Ce vice indigne de l’homme n'est pas connu dans nos rudes climats. Il n'y eut point de loi en France pour sa recherche et pour son châtiment, On s'imagina en trouver une dans les établissements de Saint Louis, Si aucun est soupçonneux de bulgarie, justice laïc li doit prendre, et l’enyoyer à l’évêque ; et se il en est prouvé, l'en doit ardoir, et tui li meuble sont nu baron. Le mot bulgarie, qui ne signifie qu'hérésie fut pris pour le péché contre nature. Et c'est sur ce texte qu'on s'est fondé pour brûler vifs le peu de malheureux convaincus de cette ordure, plus faite pour être ensevelie dans les ténèbres de l’oubli, que pour être éclairée par les flammes des bûchers aux yeux de la multitude.
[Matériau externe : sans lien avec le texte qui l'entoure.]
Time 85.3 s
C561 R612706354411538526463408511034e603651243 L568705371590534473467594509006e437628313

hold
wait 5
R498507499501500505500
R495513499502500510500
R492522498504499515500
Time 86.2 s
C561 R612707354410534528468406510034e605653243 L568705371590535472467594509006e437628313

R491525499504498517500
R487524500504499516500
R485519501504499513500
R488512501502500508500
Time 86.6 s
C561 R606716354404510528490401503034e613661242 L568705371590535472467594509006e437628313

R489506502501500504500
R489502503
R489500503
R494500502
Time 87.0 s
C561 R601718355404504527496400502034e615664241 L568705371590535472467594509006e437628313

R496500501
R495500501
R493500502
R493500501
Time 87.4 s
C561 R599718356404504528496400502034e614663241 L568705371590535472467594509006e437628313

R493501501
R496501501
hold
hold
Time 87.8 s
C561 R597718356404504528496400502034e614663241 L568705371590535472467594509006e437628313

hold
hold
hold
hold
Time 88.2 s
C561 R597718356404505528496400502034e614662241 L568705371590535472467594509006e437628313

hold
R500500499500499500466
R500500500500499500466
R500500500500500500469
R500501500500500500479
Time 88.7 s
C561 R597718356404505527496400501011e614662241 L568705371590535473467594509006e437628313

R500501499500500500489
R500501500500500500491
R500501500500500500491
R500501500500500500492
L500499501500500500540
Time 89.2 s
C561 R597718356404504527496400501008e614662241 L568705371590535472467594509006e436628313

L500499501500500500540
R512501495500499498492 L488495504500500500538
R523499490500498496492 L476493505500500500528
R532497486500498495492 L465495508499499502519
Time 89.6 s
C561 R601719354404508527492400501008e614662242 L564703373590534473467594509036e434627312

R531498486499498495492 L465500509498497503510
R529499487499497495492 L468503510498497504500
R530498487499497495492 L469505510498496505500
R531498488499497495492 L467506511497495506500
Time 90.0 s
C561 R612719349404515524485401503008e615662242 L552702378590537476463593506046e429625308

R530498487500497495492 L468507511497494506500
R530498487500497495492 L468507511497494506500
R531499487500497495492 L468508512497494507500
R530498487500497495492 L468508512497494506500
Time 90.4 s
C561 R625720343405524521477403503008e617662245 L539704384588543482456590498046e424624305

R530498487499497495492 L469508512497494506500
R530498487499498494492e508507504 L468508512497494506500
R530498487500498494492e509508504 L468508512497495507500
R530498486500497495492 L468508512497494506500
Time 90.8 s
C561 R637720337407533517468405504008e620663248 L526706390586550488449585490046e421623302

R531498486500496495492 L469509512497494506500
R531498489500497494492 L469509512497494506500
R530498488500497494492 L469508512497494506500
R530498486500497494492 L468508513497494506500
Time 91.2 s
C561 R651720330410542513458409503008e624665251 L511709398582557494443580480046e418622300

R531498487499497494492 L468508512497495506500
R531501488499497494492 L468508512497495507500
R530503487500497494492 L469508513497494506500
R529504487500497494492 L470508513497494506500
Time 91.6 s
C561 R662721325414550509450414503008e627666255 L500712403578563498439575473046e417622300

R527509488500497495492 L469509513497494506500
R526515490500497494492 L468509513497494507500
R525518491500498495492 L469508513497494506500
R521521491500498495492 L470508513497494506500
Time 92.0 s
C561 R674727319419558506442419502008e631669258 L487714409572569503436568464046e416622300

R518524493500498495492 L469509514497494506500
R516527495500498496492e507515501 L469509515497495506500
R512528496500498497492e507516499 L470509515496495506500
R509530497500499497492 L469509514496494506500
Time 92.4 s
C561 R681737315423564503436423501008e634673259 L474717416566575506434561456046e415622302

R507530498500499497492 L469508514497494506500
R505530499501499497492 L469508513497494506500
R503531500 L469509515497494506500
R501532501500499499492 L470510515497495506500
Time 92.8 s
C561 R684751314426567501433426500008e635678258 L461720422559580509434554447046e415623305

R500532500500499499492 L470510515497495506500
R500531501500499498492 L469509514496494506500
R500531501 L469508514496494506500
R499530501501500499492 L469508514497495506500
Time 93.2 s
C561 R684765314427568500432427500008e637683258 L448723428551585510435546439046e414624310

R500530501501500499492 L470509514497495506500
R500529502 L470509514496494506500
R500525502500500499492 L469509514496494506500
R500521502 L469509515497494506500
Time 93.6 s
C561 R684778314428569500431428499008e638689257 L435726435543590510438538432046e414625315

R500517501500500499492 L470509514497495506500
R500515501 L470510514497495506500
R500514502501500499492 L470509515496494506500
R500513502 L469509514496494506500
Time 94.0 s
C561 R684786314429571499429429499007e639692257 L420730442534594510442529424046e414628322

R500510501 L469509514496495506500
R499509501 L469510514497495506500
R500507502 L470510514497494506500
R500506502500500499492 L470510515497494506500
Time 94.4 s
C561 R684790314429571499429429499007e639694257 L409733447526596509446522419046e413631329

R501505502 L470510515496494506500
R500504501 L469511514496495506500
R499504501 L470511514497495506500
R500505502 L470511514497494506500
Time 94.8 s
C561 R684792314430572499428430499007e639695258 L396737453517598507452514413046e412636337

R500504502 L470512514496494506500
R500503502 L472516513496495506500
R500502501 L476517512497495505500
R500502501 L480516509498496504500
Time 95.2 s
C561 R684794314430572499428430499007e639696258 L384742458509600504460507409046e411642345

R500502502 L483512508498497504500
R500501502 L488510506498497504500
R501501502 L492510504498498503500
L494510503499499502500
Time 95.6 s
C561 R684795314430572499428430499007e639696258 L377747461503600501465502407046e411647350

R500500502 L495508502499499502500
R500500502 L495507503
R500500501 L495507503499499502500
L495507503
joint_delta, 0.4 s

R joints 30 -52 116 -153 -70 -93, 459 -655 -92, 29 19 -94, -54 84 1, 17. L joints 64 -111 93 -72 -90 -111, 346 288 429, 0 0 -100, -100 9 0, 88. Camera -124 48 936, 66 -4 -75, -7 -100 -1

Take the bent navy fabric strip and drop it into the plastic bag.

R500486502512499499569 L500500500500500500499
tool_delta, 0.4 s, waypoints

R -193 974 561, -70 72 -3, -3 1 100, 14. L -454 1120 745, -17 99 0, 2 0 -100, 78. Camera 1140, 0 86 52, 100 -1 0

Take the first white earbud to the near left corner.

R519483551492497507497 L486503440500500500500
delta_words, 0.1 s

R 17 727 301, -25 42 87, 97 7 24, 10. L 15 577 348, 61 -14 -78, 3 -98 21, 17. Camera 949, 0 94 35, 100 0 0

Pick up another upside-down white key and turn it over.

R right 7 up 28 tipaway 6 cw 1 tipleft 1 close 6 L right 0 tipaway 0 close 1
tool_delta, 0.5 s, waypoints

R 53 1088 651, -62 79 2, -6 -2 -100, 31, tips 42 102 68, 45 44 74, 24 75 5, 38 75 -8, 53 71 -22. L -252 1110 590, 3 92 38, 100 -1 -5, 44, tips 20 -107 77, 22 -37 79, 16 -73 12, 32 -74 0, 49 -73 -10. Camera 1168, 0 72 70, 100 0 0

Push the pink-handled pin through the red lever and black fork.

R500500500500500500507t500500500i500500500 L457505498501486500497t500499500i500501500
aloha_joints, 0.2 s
Le misérable ex-jésuite aussi infâme par ses feuilles contre tant d'honnêtes gens, que par le crime public d'avoir débauché dans Paris jusqu'à des ramoneurs de cheminée, ne fut pourtant condamné qu'à la fustigation secrète dans la prison des gueux de Bissêtre. On a déja remarqué que les peines sont souvent arbitraires, et qu'elles ne devraient pas l’être ; que c'est la loi, et non pas l'homme qui doit punir.

La peine imposée à cet homme était suffisante ; mais elle ne pouvait être de l’utilité que nous désirons parce que n'étant pas publique, elle n'était pas exemplaire. 

Voltaire, Prix de la justice et de l'humanité, Londres, 1777, p. 76-79.